Walter, at some point, you should heed the complaints of the masses even if it doesn't affect you.  It's like a politician who lives in a nice neighborhood ignoring the requests of his constituents for more police protection in higher crime areas because he doesn't live there.  Except it's worse, because we can't vote you out :)

Also keep in mind that this does *not* change the power of switch at all, since goto already covers fallthrough.  One thing I learned from the != null to !is null change is that I stopped writing the offending code when I get immediate feedback.  It just gets ingrained in my brain better.  So having to write goto next_case;  all the time is going to be much less of a chore than you think, because you'll just learn to avoid that mistake in the first place.

-Steve
November 16, 2009
Don:

> That's not fall-through, one case is *inside* the 'if' clause of another one!! Wow. Do you really want to encourage that sort of thing?

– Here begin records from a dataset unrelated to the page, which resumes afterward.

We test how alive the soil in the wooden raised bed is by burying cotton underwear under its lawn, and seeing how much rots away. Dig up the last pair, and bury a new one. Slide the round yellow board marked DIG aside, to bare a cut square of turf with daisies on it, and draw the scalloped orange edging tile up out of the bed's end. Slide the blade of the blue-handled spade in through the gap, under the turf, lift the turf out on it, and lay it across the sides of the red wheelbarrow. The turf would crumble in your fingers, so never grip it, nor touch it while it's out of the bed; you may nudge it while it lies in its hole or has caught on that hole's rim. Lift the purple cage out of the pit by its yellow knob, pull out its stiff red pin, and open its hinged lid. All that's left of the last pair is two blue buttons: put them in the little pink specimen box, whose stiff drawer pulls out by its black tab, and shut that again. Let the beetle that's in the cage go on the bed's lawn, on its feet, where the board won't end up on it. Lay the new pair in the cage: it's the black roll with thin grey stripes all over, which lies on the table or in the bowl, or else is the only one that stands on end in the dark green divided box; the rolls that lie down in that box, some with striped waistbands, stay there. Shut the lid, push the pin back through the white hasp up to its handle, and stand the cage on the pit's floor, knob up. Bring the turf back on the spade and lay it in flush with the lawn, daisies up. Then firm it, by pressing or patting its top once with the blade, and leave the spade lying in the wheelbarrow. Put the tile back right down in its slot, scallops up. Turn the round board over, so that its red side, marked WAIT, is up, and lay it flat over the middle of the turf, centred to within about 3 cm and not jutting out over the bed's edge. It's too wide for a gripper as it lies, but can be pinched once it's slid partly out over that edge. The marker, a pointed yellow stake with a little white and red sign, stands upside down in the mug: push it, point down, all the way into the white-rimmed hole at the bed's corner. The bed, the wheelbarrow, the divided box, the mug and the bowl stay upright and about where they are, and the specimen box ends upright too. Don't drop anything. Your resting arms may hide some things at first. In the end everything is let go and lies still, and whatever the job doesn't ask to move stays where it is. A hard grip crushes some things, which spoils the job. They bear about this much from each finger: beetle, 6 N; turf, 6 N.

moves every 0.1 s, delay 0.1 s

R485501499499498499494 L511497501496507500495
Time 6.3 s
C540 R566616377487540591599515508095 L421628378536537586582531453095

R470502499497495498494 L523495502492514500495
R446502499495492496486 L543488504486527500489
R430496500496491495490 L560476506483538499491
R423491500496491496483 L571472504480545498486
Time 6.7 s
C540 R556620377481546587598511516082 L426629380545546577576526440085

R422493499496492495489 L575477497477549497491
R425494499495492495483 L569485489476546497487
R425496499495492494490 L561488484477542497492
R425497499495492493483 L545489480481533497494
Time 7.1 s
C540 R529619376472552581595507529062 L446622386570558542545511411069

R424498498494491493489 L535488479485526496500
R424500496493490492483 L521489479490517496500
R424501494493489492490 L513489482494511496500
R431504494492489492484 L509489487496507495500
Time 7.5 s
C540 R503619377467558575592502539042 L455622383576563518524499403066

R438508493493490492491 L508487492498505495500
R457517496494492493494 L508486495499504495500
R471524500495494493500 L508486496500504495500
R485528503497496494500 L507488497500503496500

I don't understand that piece of code, is that valid code? It needs a reformatting, a rewriting, and then another reformatting.

Bye,
bearophile
November 16, 2009
Walter Bright wrote:
> Andrei Alexandrescu wrote:
>> I was hoping the lesson learned would be to fix switch as was suggested.
> 
> I checked, because it wasn't written in the way I usually write things, and sure enough it wasn't code I wrote :-)
> 
>  From the changelog for D 0.129: "Incorporated Ben Hinkle's new std.format which can print general arrays."
> 
> http://www.digitalmars.com/d/1.0/changelog1.html#new0129

So people are liable to make the mistake.

Andrei
November 16, 2009
On Mon, Nov 16, 2009 at 8:24 AM, Andrei Alexandrescu <SeeWebsiteForEmail@erdani.org> wrote:
> Walter Bright wrote:
>>
>> Andrei Alexandrescu wrote:
>>>
>>> I was hoping the lesson learned would be to fix switch as was suggested.
>>
>> I checked, because it wasn't written in the way I usually write things, and sure enough it wasn't code I wrote :-)
>>
>>  From the changelog for D 0.129: "Incorporated Ben Hinkle's new std.format which can print general arrays."
>>
>> http://www.digitalmars.com/d/1.0/changelog1.html#new0129
>
> So people are liable to make the mistake.
>
> Andrei
>

What about when you want to fall through to a multiple label?  Or a range label?

case 0:
    // do stuff
    goto case ??;
case 1: .. case 9:
     // do more stuff
     goto case ??;
case 10,20,30:
     // still more stuff

The obvious answer would seem to be just "pick any one".
I just bring it up because I haven't seen that ... uh case ...
mentioned by anyone.

--bb
November 16, 2009
On Nov 17, 09 01:12, Bill Baxter wrote:
> On Mon, Nov 16, 2009 at 8:24 AM, Andrei Alexandrescu
> <SeeWebsiteForEmail@erdani.org>  wrote:
>> Walter Bright wrote:
>>>
>>> Andrei Alexandrescu wrote:
>>>>
>>>> I was hoping the lesson learned would be to fix switch as was suggested.
>>>
>>> I checked, because it wasn't written in the way I usually write things,
>>> and sure enough it wasn't code I wrote :-)
>>>
>>>   From the changelog for D 0.129: "Incorporated Ben Hinkle's new std.format
>>> which can print general arrays."
>>>
>>> http://www.digitalmars.com/d/1.0/changelog1.html#new0129
>>
>> So people are liable to make the mistake.
>>
>> Andrei
>>
>
> What about when you want to fall through to a multiple label?  Or a range label?
>
> case 0:
>      // do stuff
>      goto case ??;
> case 1: .. case 9:
>       // do more stuff
>       goto case ??;
> case 10,20,30:
>       // still more stuff
>
> The obvious answer would seem to be just "pick any one".
> I just bring it up because I haven't seen that ... uh case ...
> mentioned by anyone.
>
> --bb

Since

case a:
..
case b:

expands to

case a:
case a+1:
case a+2:
// ....
case b:

and

case a,b,c,d:

expands to

case a:
case b:
case c:
case d:

Your speculation is correct. Please note that the "goto case X;" statement works *now*, so there's no need to guess its behavior.